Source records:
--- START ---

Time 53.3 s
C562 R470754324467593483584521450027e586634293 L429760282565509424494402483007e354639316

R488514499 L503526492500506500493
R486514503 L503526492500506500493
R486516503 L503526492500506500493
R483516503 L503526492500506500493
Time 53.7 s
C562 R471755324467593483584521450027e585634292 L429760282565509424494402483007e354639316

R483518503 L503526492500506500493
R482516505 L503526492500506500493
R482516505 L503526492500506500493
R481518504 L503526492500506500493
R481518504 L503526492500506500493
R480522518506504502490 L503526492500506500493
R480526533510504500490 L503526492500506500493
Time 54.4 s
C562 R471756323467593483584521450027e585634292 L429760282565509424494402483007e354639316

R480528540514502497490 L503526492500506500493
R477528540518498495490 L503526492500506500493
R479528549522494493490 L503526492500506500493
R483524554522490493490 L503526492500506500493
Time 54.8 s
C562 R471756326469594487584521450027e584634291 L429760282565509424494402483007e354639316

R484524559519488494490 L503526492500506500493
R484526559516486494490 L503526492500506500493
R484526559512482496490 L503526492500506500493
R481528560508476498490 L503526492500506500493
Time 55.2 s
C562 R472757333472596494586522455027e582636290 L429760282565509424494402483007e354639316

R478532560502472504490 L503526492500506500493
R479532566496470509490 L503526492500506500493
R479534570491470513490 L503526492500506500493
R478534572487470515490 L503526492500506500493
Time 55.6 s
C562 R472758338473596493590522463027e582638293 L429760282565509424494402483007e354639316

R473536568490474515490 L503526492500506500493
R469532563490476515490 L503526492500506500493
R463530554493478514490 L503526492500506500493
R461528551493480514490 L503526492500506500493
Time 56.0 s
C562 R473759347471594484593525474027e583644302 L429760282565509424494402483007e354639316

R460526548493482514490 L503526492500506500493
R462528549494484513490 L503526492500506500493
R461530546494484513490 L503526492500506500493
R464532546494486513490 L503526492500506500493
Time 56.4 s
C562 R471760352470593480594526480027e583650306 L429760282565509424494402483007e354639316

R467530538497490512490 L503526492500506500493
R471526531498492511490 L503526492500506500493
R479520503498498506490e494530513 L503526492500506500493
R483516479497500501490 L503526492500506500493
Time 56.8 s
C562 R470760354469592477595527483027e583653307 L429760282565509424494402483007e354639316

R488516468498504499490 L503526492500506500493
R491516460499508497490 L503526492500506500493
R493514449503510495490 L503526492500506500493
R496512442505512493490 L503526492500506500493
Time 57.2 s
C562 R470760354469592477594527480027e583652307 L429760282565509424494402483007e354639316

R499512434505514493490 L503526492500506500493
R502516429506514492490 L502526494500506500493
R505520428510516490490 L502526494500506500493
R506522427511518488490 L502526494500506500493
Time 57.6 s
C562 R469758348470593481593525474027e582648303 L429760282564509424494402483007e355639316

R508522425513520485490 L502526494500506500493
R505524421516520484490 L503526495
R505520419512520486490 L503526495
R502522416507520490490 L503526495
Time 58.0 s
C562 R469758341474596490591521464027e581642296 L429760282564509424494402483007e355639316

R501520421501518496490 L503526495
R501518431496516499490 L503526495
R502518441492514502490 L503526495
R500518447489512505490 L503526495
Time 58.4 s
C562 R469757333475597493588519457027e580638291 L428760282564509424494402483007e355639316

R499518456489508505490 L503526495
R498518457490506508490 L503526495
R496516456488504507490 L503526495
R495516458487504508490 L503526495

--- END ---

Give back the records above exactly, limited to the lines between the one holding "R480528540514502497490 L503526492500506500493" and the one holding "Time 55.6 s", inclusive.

R480528540514502497490 L503526492500506500493
R477528540518498495490 L503526492500506500493
R479528549522494493490 L503526492500506500493
R483524554522490493490 L503526492500506500493
Time 54.8 s
C562 R471756326469594487584521450027e584634291 L429760282565509424494402483007e354639316

R484524559519488494490 L503526492500506500493
R484526559516486494490 L503526492500506500493
R484526559512482496490 L503526492500506500493
R481528560508476498490 L503526492500506500493
Time 55.2 s
C562 R472757333472596494586522455027e582636290 L429760282565509424494402483007e354639316

R478532560502472504490 L503526492500506500493
R479532566496470509490 L503526492500506500493
R479534570491470513490 L503526492500506500493
R478534572487470515490 L503526492500506500493
Time 55.6 s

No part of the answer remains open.